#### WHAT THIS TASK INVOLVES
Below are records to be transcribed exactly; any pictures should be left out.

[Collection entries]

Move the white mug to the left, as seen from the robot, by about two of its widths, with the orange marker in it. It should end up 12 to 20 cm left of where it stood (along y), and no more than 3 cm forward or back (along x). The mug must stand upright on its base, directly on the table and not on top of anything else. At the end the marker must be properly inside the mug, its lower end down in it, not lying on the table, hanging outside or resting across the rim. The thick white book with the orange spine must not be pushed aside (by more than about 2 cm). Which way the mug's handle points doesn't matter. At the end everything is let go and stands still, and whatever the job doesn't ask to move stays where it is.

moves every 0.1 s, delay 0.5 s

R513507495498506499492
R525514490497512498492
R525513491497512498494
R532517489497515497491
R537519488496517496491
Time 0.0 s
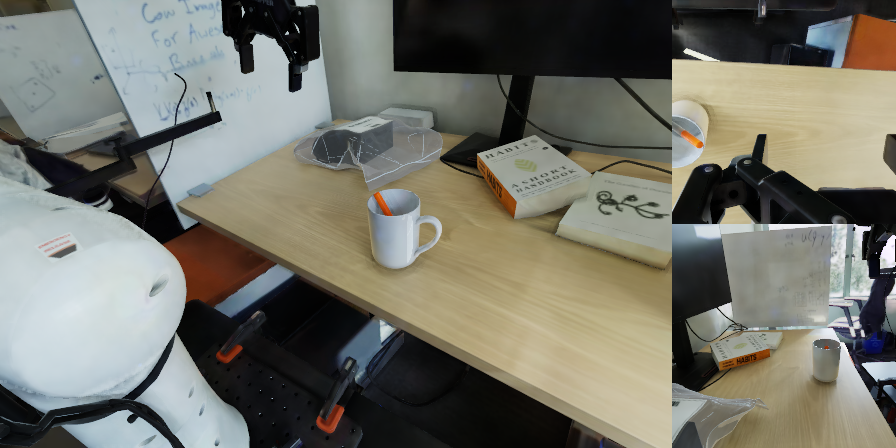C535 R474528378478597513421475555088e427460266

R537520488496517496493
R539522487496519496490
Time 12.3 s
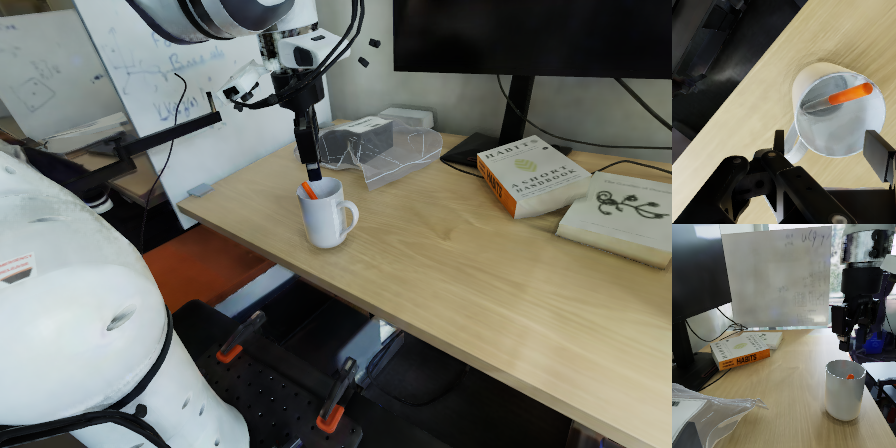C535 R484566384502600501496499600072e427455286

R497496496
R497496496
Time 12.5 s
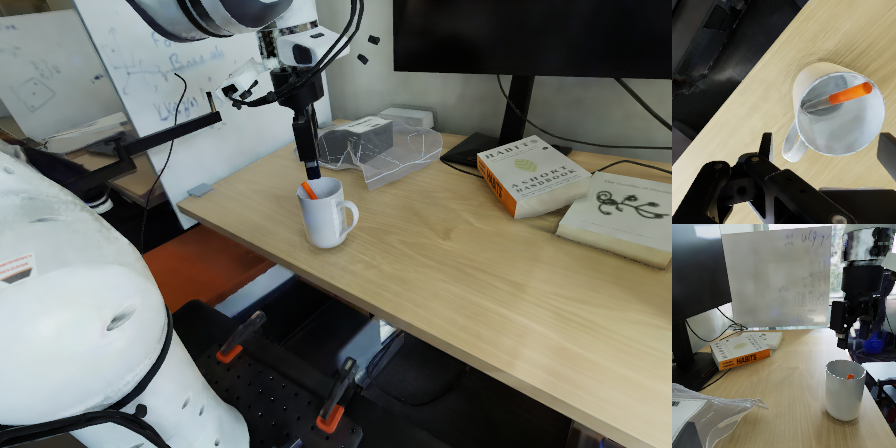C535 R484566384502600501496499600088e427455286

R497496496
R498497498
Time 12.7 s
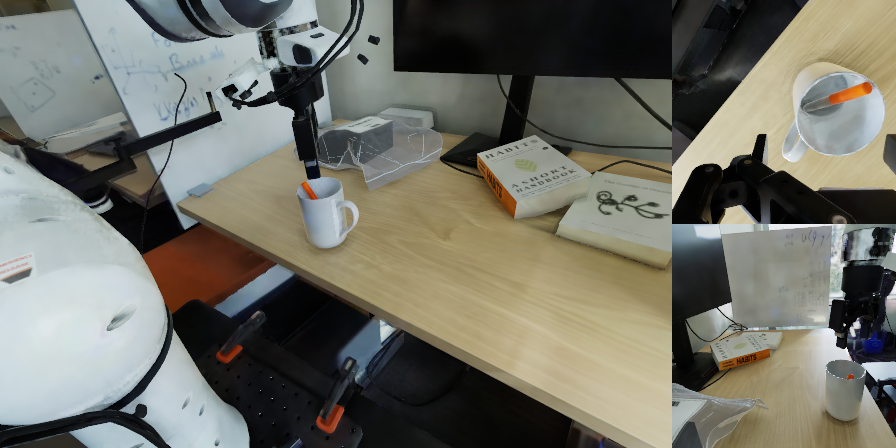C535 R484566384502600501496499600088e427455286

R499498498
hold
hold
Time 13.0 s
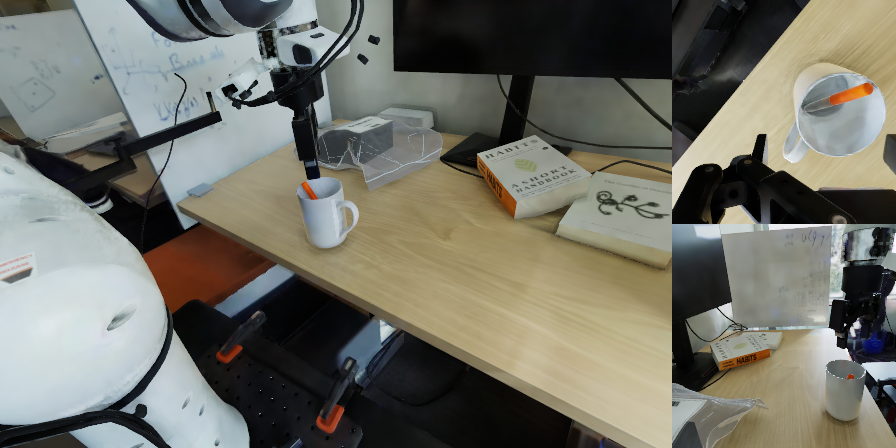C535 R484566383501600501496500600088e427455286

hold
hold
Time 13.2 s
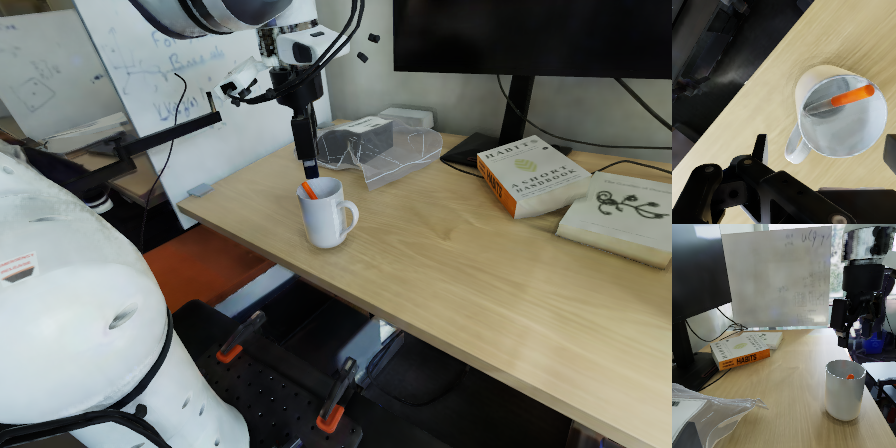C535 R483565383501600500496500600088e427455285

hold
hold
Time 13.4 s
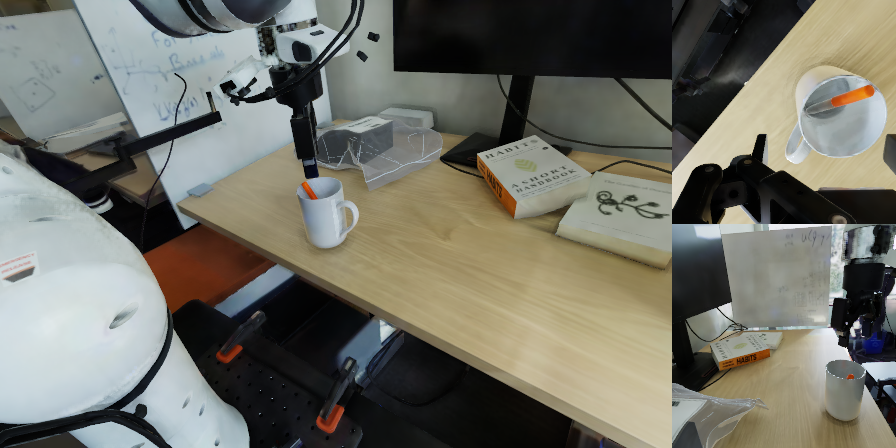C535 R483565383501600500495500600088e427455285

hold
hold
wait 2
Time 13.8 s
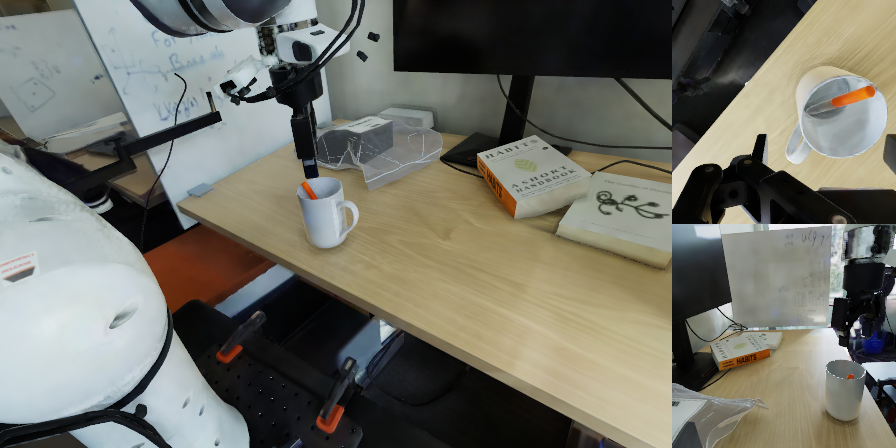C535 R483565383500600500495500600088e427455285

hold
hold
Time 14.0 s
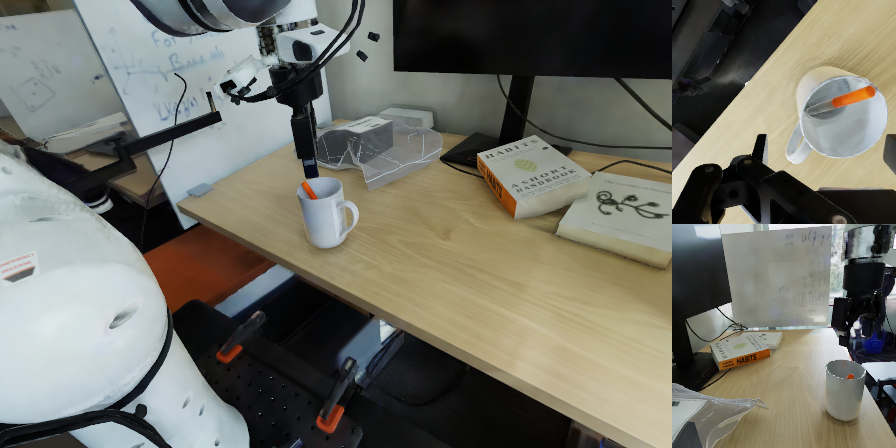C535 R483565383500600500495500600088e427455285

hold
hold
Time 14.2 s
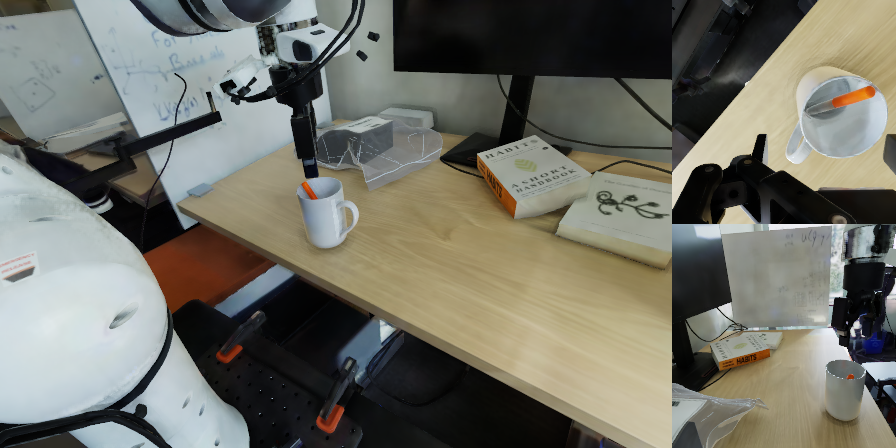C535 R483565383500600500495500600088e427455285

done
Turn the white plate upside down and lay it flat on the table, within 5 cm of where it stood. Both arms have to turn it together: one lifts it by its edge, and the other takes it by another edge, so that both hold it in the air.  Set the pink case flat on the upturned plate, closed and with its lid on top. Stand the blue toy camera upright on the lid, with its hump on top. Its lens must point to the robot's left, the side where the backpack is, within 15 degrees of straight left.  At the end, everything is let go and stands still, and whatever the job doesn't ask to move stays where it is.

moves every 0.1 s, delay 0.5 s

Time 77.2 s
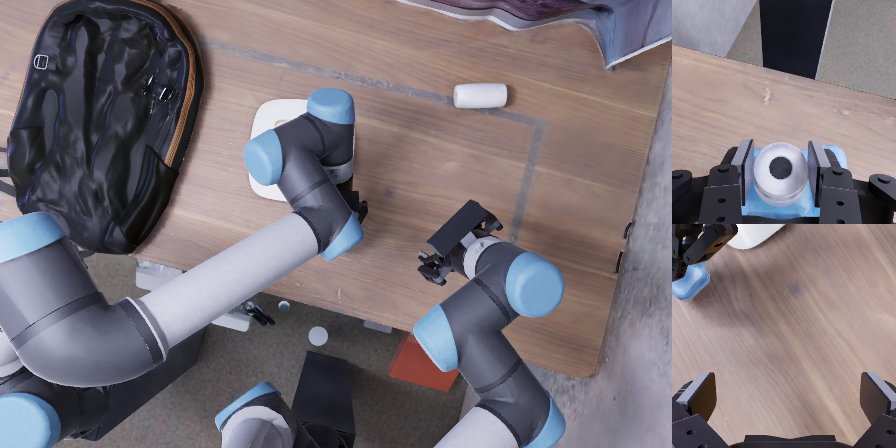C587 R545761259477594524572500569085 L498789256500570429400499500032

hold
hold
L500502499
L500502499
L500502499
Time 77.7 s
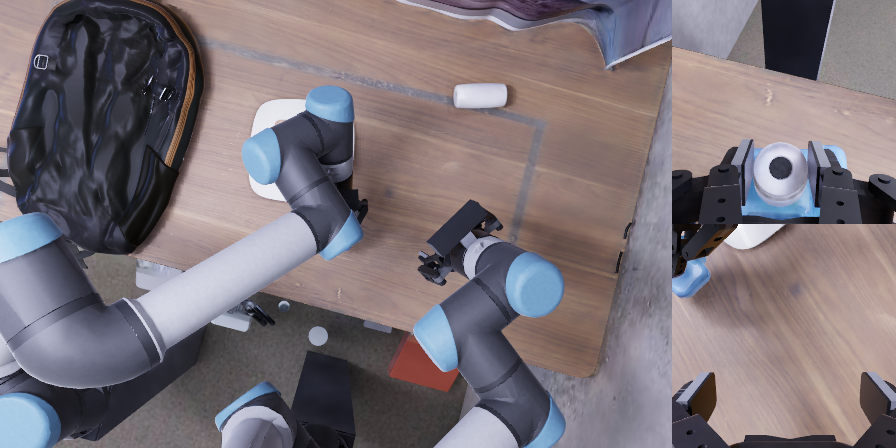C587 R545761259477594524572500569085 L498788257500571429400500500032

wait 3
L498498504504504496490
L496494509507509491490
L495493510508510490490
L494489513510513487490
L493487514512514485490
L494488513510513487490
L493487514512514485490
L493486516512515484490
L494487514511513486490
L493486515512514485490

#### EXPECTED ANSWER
Move the white mug to the left, as seen from the robot, by about two of its widths, with the orange marker in it. It should end up 12 to 20 cm left of where it stood (along y), and no more than 3 cm forward or back (along x). The mug must stand upright on its base, directly on the table and not on top of anything else. At the end the marker must be properly inside the mug, its lower end down in it, not lying on the table, hanging outside or resting across the rim. The thick white book with the orange spine must not be pushed aside (by more than about 2 cm). Which way the mug's handle points doesn't matter. At the end everything is let go and stands still, and whatever the job doesn't ask to move stays where it is.

moves every 0.1 s, delay 0.5 s

R513507495498506499492
R525514490497512498492
R525513491497512498494
R532517489497515497491
R537519488496517496491
Time 0.0 s
C535 R474528378478597513421475555088e427460266

R537520488496517496493
R539522487496519496490
Time 12.3 s
C535 R484566384502600501496499600072e427455286

R497496496
R497496496
Time 12.5 s
C535 R484566384502600501496499600088e427455286

R497496496
R498497498
Time 12.7 s
C535 R484566384502600501496499600088e427455286

R499498498
hold
hold
Time 13.0 s
C535 R484566383501600501496500600088e427455286

hold
hold
Time 13.2 s
C535 R483565383501600500496500600088e427455285

hold
hold
Time 13.4 s
C535 R483565383501600500495500600088e427455285

hold
hold
wait 2
Time 13.8 s
C535 R483565383500600500495500600088e427455285

hold
hold
Time 14.0 s
C535 R483565383500600500495500600088e427455285

hold
hold
Time 14.2 s
C535 R483565383500600500495500600088e427455285

done
Turn the white plate upside down and lay it flat on the table, within 5 cm of where it stood. Both arms have to turn it together: one lifts it by its edge, and the other takes it by another edge, so that both hold it in the air.  Set the pink case flat on the upturned plate, closed and with its lid on top. Stand the blue toy camera upright on the lid, with its hump on top. Its lens must point to the robot's left, the side where the backpack is, within 15 degrees of straight left.  At the end, everything is let go and stands still, and whatever the job doesn't ask to move stays where it is.

moves every 0.1 s, delay 0.5 s

Time 77.2 s
C587 R545761259477594524572500569085 L498789256500570429400499500032

hold
hold
L500502499
L500502499
L500502499
Time 77.7 s
C587 R545761259477594524572500569085 L498788257500571429400500500032

wait 3
L498498504504504496490
L496494509507509491490
L495493510508510490490
L494489513510513487490
L493487514512514485490
L494488513510513487490
L493487514512514485490
L493486516512515484490
L494487514511513486490
L493486515512514485490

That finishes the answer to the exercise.